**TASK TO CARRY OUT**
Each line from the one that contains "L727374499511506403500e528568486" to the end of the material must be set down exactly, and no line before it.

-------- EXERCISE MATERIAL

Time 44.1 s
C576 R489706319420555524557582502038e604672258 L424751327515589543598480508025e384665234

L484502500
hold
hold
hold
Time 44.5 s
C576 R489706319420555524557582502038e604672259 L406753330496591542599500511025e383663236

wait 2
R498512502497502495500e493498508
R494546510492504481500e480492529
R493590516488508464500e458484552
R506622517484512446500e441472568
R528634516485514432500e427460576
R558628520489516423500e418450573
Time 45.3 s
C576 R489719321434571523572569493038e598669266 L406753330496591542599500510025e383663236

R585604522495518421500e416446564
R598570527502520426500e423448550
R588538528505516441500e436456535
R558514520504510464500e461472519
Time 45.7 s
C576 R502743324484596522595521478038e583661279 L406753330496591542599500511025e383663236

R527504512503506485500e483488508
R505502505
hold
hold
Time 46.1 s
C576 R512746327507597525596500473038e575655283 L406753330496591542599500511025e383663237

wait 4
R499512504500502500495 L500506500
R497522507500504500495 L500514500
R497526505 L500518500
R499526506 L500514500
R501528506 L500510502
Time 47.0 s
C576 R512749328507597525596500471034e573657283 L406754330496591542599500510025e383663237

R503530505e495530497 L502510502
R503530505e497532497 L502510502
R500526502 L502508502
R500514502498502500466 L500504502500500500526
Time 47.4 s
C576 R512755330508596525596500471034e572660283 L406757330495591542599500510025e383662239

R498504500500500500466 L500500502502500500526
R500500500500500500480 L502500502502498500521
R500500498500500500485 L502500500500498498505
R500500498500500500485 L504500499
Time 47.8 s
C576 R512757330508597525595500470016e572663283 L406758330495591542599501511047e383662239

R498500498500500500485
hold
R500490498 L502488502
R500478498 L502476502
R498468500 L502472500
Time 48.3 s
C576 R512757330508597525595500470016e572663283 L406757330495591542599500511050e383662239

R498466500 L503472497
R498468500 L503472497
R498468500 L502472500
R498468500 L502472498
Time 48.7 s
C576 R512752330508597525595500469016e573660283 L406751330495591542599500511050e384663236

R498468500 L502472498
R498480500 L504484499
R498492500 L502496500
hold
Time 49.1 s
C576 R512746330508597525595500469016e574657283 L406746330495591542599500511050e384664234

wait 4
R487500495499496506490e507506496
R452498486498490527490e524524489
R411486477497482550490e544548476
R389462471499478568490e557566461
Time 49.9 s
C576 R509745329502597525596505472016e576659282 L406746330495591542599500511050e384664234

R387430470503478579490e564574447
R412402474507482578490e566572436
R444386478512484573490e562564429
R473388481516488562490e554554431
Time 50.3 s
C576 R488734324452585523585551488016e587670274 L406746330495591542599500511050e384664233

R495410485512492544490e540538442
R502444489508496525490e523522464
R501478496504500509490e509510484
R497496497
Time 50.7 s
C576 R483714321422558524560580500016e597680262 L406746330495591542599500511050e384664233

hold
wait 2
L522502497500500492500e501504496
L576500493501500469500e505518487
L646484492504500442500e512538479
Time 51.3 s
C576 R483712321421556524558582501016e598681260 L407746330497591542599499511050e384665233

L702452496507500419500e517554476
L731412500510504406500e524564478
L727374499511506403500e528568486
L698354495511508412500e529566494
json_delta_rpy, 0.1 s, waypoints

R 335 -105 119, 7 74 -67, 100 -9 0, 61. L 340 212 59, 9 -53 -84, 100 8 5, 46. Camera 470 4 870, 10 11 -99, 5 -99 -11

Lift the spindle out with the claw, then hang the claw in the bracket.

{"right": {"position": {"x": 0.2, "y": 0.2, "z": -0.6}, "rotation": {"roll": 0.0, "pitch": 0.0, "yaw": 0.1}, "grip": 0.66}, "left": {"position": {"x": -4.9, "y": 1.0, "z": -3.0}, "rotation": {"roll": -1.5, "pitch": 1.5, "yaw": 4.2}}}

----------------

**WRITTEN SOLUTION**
L727374499511506403500e528568486
L698354495511508412500e529566494
json_delta_rpy, 0.1 s, waypoints

R 335 -105 119, 7 74 -67, 100 -9 0, 61. L 340 212 59, 9 -53 -84, 100 8 5, 46. Camera 470 4 870, 10 11 -99, 5 -99 -11

Lift the spindle out with the claw, then hang the claw in the bracket.

{"right": {"position": {"x": 0.2, "y": 0.2, "z": -0.6}, "rotation": {"roll": 0.0, "pitch": 0.0, "yaw": 0.1}, "grip": 0.66}, "left": {"position": {"x": -4.9, "y": 1.0, "z": -3.0}, "rotation": {"roll": -1.5, "pitch": 1.5, "yaw": 4.2}}}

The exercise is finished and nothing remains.